I remember asking people how this could possibly be fun – walking around like spaghetti and seeing the world in doubles. I remember drinking lots of water from the tap, gobbling a couple of bananas and a whole lot of gum. Everyone else thought it was hilarious though, including the people that I called.
I suppose there’s fun to be had in watching other people get drunk, especially when they’re sober, sensible types, no pun intended. A lot of my workmates and friends said that my drunken behaviour made their day. I also know nobody forced me to drink. I had a choice to say no. But I didn’t want to look snobbish or self-righteous. I wanted to be a part of the team, even though I knew I’d hate myself in the morning.

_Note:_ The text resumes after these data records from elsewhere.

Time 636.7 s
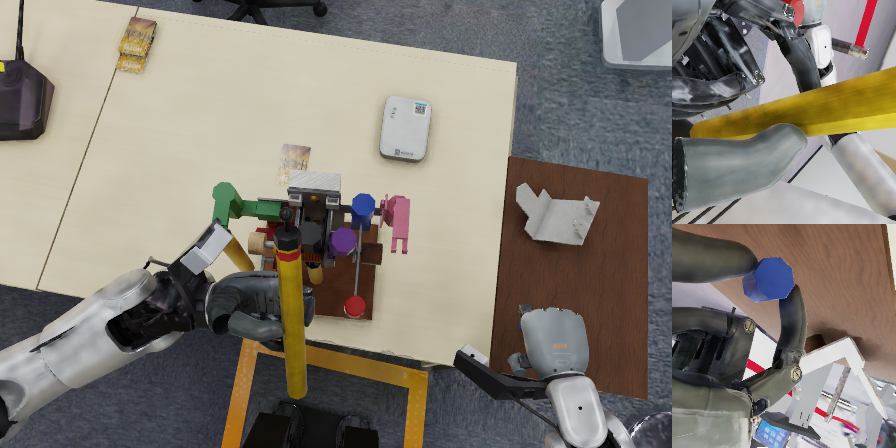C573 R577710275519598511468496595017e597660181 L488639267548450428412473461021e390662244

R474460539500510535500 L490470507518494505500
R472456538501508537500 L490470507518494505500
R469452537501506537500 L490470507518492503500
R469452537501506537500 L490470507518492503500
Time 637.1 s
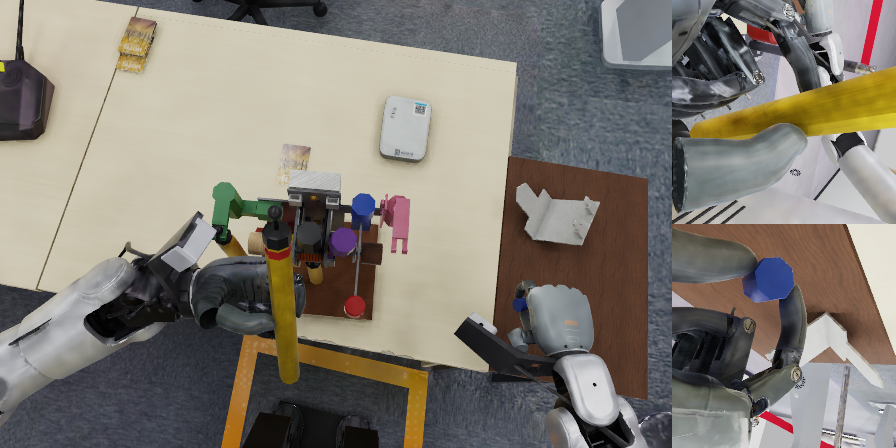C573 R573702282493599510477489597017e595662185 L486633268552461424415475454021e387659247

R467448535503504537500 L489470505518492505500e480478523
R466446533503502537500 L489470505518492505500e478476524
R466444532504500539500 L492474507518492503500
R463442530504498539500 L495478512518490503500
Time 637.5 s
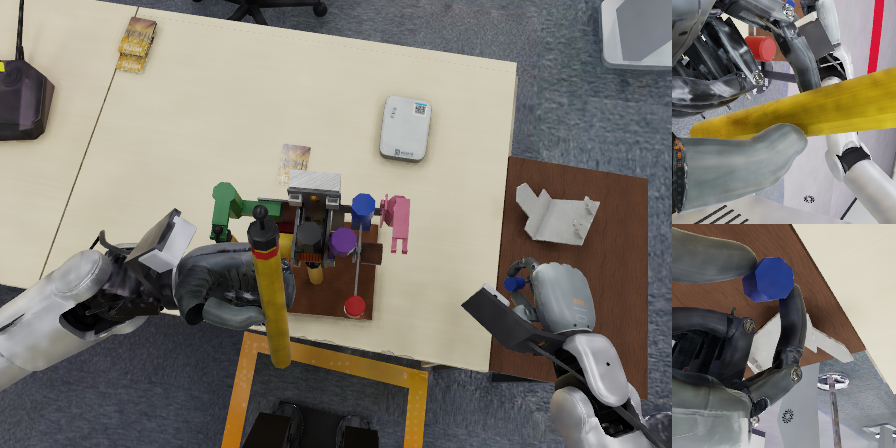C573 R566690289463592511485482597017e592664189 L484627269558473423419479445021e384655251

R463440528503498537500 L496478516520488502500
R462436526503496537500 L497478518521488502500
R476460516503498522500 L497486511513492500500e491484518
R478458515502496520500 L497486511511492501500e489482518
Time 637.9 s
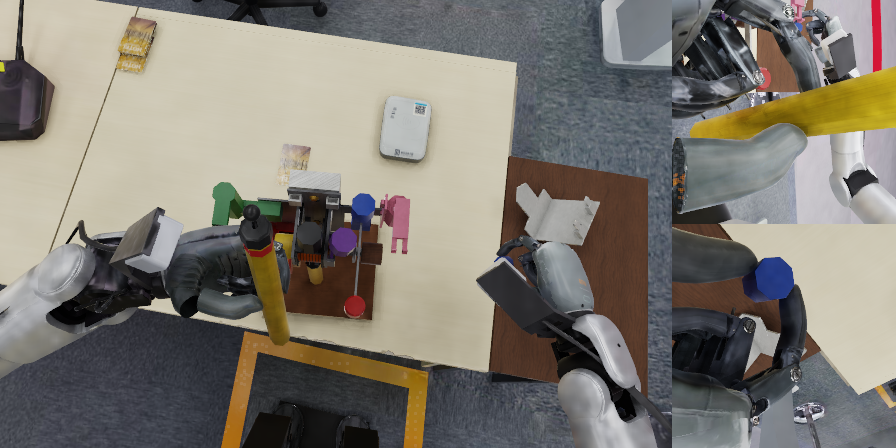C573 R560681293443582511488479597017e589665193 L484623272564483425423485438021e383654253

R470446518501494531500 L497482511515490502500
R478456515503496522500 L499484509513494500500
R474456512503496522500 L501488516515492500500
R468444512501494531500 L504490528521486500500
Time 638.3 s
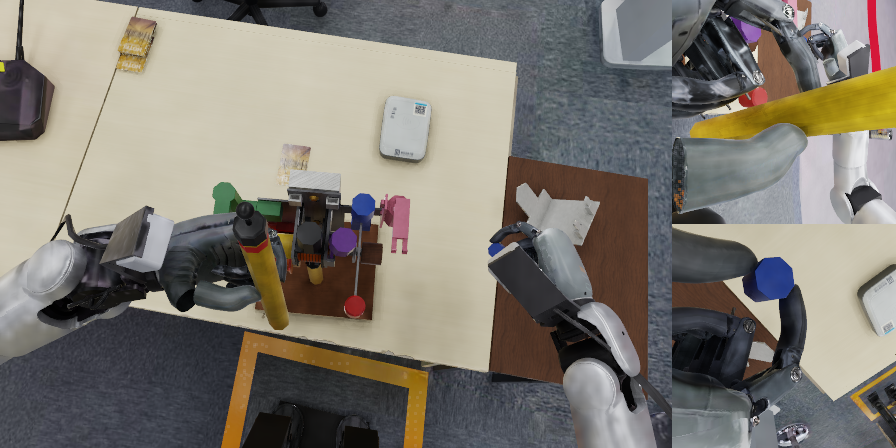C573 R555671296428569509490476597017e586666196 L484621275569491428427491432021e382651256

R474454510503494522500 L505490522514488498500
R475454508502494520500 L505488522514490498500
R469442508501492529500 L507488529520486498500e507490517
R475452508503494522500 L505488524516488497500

When I got home, I was walking while tilted a little to the left, so my brother made sure I got safely into my house. My princess was in bed, and she gave me a sleepy hug. But she woke up instantly when she heard my voice. “Why are you smelling beer? I told you never to drink. Go brush your teeth!”
I dragged myself to the bathroom and spent half an hour scrubbing my mouth, because I didn’t want her to see me crying. I couldn’t stand the fact that she was ashamed of me. When I finally came back to bed, she gave me another hug and noticed I was still crying. I tried to fib my way through it but she said, “Don’t worry mummy, even if you smell like beer, you’re still my mum.”
I told her I didn’t want to drink, and that I was afraid that I if I had refused, my workmates wouldn’t like me. She suggested we pray that next time there’s an office meeting, I would find it easier to say no, and so we did.
As I drifted off to sleep, I sent a few texts apologizing for my asinine behaviour. They all laughed it off, told me what fun they’d had at my expense, and suggested that instead of seeking their forgiveness, I should seek my own. After all, I’m the only one that seemed upset by the whole episode.
Then I looked at the little girl lying asleep next to me, and wondered what it would be like for her. I wondered how she’d cope when it was her turn to say no. I hope it will be easier for her than it was for me.